Keeping the assessee’s objections and the decisions of the Coordinate Bench, prima facie, we are of the view that TATA Elxsi Limited is functionally different and has incomparable size to that of the assessee. Further, we are unable to verify whether the segmental profits adopted by the TPO pertain to entire software development services or pertain to limited service akin to assessee services. Since, these aspects are not clear from the data furnished before us, we direct the TPO to examine and in case, the segmental profits of a particular service is not available, then, to exclude the TATA Elxsi Limited from the list of comparables. Accordingly, this issue is restored to the file of TPO for examination and to decide in accordance with law and facts, after affording reasonable opportunity of being heard to assessee.”
In view of the aforesaid decision rendered on identical facts and circumstances, we are of the view that TATA Elxsi Ltd., was rightly excluded from the list of comparable companies.
As regards grounds No. 3 to 6 are concerned, Thirdware Solutions Ltd., and Geometric Software Solutions Ltd., are concerned, were held to be functionally different from a company rendering software development services such as the Assessee in the case of Sunquest Information Systems (I) Pvt.Ltd. by the ITAT Bangalore for AY 05-06 order dated 11.6.2015. The following were the relevant observations of the Tribunal.

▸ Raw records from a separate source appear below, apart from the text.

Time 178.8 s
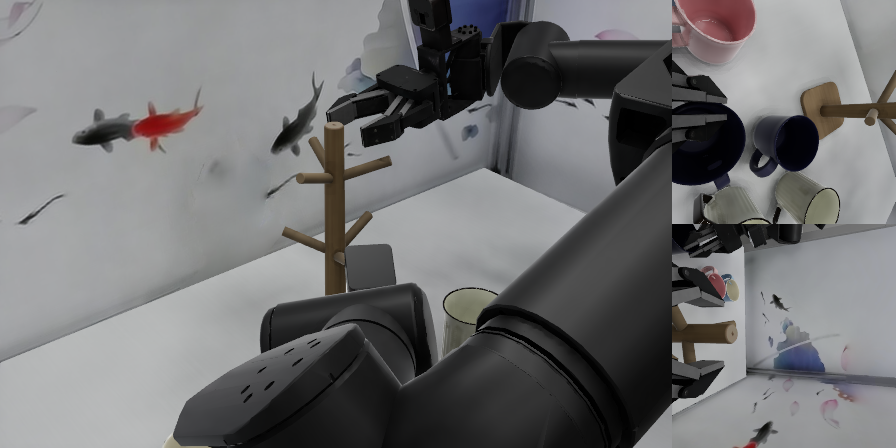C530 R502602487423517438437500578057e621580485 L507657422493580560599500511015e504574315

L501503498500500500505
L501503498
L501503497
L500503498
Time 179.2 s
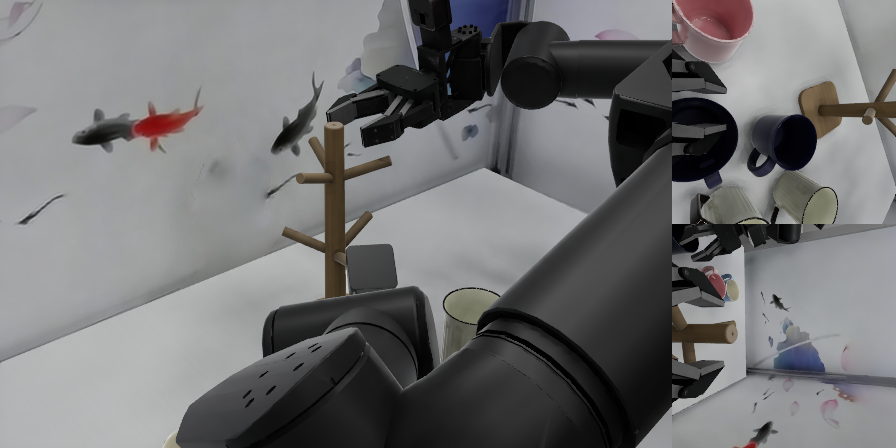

IT(TP)A No.1302/Bang/2011 & CO No.92/Bang/2012 Page 25 of 38 “ 22. We have considered his submission and find that the ITAT Hyderabad Bench on identical facts, held that the aforesaid two companies viz., Four Soft Ltd., and Thirdware Solutions Ltd., are not comparable companies in Software Development Services companies. The following were the relevant observations:- “15.4. FOURSOFT LIMITED : This comparable is objected on the same reason as this company is involved in product development and owns products namely 4S eTrans and 4S eLog. These products are used in Sun Microsystems Inc, in an Application Verification Kit Certified for Enterprises and assessee have been investing continuously on product developments. Since assessee is in the product development, having I.P. rights, the same is not comparable. 15.5. THIRDWARE SOFTWARE SOLUTIONS LIMITED : This company is objected to by the assessee on the reason that the said Thirdware Software Solutions Ltd. is engaged in sale of software licence and related services and not a service provider. Referring to the annual report, it was submitted that this comparable was rejected by the ITAT, Pune in the case of Egain Communications Ltd. This company having revenue from product license and earning extraordinary profit due to intangible owns. 15.6. These three comparable above Flextronics Software Limited, Foursoft Limited and Thirdware Software Solution Limited were analysed by the Coordinate Bench of the Tribunal in the case of Intoto Software Solutions Pvt. Ltd. (supra) wherein it has been held as under : "23. The other companies which are objected to by the assessee are Flextronics Software Limited, Foursoft Limited and Thirdware Software Solution Limited. As far as these three companies are concerned, the learned Counsel appearing on behalf of the assessee submitted that they are into both software as well as product development. He submitted that the TPO has taken note of the fact these companies are also into product development but has selected these companies as comparables
IT(TP)A No.1302/Bang/2011 & CO No.92/Bang/2012 Page 26 of 38 by applying the filter of more than 70% of its revenue being from software development services. The learned Counsel submitted that the functions of these companies are different from the assessee who was into sole activity of software development for its associated enterprise. He submitted that the TPO has allocated the expenditure in the proportion of the revenue of these companies from software services and software products and has adopted the figure as segmental margin of the company and has taken these companies as comparables. He submitted that by taking the proportionate expenditure, the correct financial results would not emerge. He submitted that nothing prevented the Assessing Officer/TPO from obtaining the segmental details from the respective comparable companies before adopting them as comparable companies and before taking the operating margin for arriving at the arms length price. He submitted that wherever the segmental details are not available, then the said companies should not be taken as comparables. For this purpose, he placed reliance upon the decision of the Bangalore Tribunal in the case of First Advantage Offshore Services Pvt. Ltd. vs. The DCIT in ITA.No.1252/Bang/2010 wherein these companies were directed to be excluded from the list of comparables.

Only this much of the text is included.